Ласка смотрит на меня, склонив в сторону мордочку. Я протягиваю к ней руку, на секунду касаюсь мягкого меха; она прижимается к дереву, будто собирается прыгнуть, но я смаргиваю, – и мои пальцы упираются в холодное стекло.
Утром, пока мама возится с квашней, я спрашиваю: бывает ли такая статья, про воровство дорог? Мама смеется и говорит, что это все глупости. Полуночь никогда не ошибается; Полуночь знает, что тебе нужно.
Но я-то знаю, что это ошибка. Наверное, это очень секретная статья.
Похоже, что-то такое написано на моем нервном, бледном лице, потому что мама толкает папу в бок и настойчиво показывает ему на меня глазами. Папа сонный, вялый, немножко сердитый; он основательно жует пшенную кашу, а его темная с проседью борода стоит почему-то дыбом.
После завтрака он выводит меня в предбанник и рассказывает об обороте.
– Мы хищники, – гудит он, – поэтому представь, что идешь на охоту. Или дворовые догонялки. Близкая добыча! Азарт! Схвати зверя, пусть помогает бежать! Сечешь?
Я киваю, но, по правде, я не секу.
Мне ужасно неловко стоять перед ним голой. Я распустила волосы, но они слишком короткие, чтобы прикрыть замерзшие соски, и я неловко закрываюсь руками. Я вся покрыта гусиной кожей, и даже кудри на лобке нервно топорщатся.
Папа рассказывает так и эдак. Я смотрю в себя; смотрю в потолок; рычу; рычу по-другому; бегаю на месте; ловлю мячик; пытаюсь отобрать тряпичную куколку; отбиваюсь от веника. В конце концов мы выходим на улицу, где я мгновенно коченею. Папа превращается, от медвежьего рыка душа уходит в пятки и еще немного глубже, но это тоже не помогает.
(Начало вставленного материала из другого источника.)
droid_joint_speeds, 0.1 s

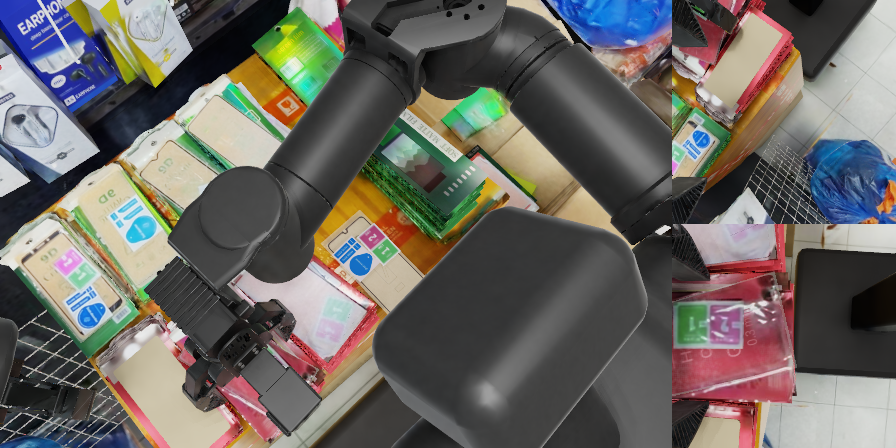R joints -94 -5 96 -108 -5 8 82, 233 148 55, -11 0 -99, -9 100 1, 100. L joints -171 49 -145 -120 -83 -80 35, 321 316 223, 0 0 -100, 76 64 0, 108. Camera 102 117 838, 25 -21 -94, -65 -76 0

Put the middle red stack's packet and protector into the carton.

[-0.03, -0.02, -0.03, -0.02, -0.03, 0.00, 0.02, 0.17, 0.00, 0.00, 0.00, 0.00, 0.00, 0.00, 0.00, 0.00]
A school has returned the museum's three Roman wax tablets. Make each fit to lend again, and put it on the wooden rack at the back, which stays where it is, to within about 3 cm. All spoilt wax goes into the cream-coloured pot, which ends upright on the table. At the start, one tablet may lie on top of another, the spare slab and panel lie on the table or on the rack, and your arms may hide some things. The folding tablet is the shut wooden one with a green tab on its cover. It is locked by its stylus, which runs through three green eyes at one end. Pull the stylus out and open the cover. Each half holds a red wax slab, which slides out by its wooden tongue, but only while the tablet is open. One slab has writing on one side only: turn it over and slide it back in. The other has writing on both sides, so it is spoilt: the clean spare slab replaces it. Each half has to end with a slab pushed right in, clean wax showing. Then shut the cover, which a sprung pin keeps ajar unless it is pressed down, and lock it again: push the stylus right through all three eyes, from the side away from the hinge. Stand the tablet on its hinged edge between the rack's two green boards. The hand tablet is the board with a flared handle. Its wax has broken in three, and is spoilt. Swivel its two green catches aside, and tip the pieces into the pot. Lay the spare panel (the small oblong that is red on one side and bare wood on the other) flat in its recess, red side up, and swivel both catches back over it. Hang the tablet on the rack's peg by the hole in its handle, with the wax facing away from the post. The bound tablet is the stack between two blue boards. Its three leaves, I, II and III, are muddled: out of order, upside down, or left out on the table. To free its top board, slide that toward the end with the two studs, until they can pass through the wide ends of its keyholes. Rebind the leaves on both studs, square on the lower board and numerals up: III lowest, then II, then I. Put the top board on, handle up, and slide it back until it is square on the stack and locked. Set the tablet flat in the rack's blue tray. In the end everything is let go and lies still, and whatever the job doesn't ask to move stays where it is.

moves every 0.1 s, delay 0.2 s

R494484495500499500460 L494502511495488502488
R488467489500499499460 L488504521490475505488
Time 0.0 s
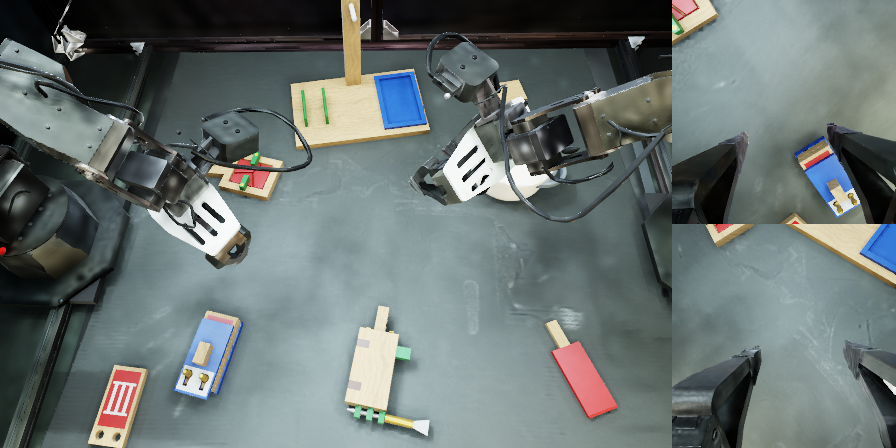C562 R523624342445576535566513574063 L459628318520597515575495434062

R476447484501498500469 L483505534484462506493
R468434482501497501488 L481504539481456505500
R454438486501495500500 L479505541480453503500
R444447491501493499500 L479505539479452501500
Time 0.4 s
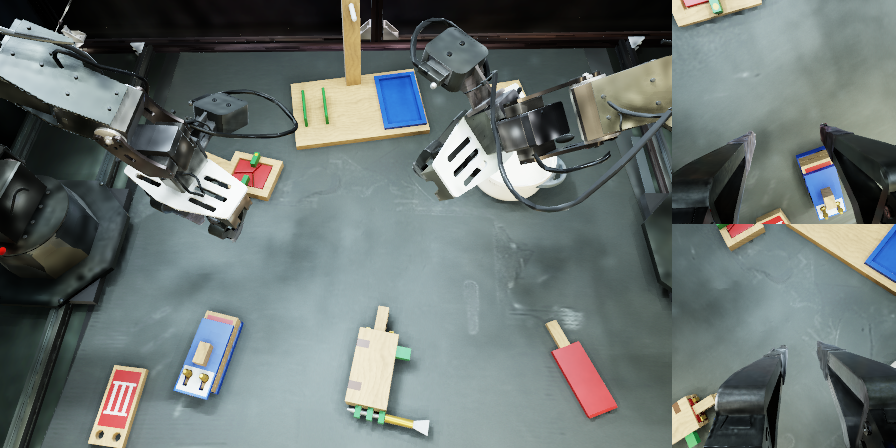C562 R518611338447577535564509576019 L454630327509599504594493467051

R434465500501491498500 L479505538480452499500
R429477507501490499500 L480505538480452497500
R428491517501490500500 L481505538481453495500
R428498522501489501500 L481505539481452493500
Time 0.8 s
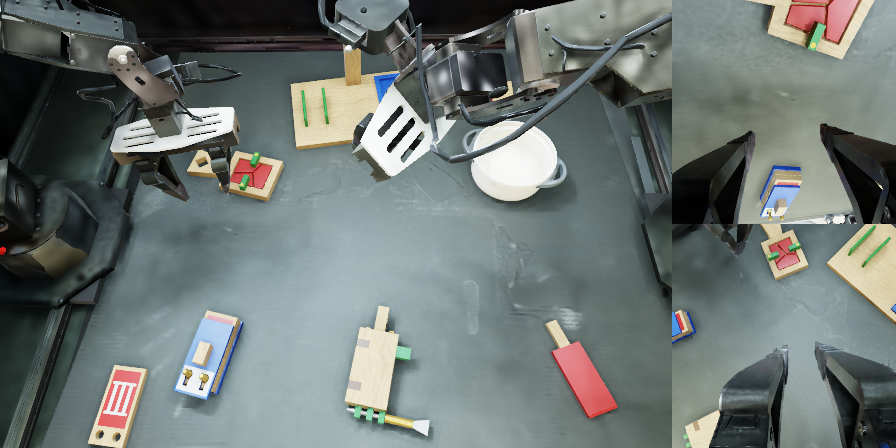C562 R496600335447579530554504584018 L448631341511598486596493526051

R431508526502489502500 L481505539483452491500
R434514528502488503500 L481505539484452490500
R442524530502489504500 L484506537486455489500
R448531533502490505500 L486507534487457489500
Наконец он отводит меня обратно на кухню и, сердитый, уходит колоть дрова.
Я не дрова, но меня колотит. Я ужасно замерзла, все во мне дрожит, и даже если кража дорог – это уголовное преступление, я готова сдаться в Сыск прямо сейчас.
Но, конечно, меня никуда не пускают.
Мама рассказывает иначе. Мама говорит про свободу и волю, про бескрайнее поле, про простор и право быть кем угодно, про понимание расстояний и внутренний ориентир. Мы придумываем мне внутреннюю «точку покоя», «хорошее место», – говорит все больше она, я только запинаюсь и киваю, – где должна среди снега сидеть моя ласка. Мы долго листаем книгу с Большой Сотней зверей и убеждаемся еще раз, что ласок там нет; тогда мама роется в ящике с архивом старых журналов по подписке и все-таки находит в одном из них картинку, рыже-медную ласку с выразительными усами. Но как я ни стараюсь, я не могу ее представить и вижу лишь черноту.
От маминых упражнений хочется спать.
– Ты очень зажатая, – говорит она. – Расслабься.
Кажется, я напрягаюсь только сильнее.
– Сложно только первый раз, – уговаривает мама. – Нужно немного сосредоточиться. А потом получается очень легко!
У Ары с самого начала получалось легко. Она плела чары, как дышала, и обращалась мгновенно и уверенно.
– Я устала, – тихо говорю я.
Мама вздыхает, но соглашается прерваться до обеда. Со двора все еще доносятся звуки, с которыми чурки раскалываются на дрова. Я закрываюсь на мансарде, пробираюсь мимо вязанок трав к окну и сижу, прислонившись лбом к холодному стеклу.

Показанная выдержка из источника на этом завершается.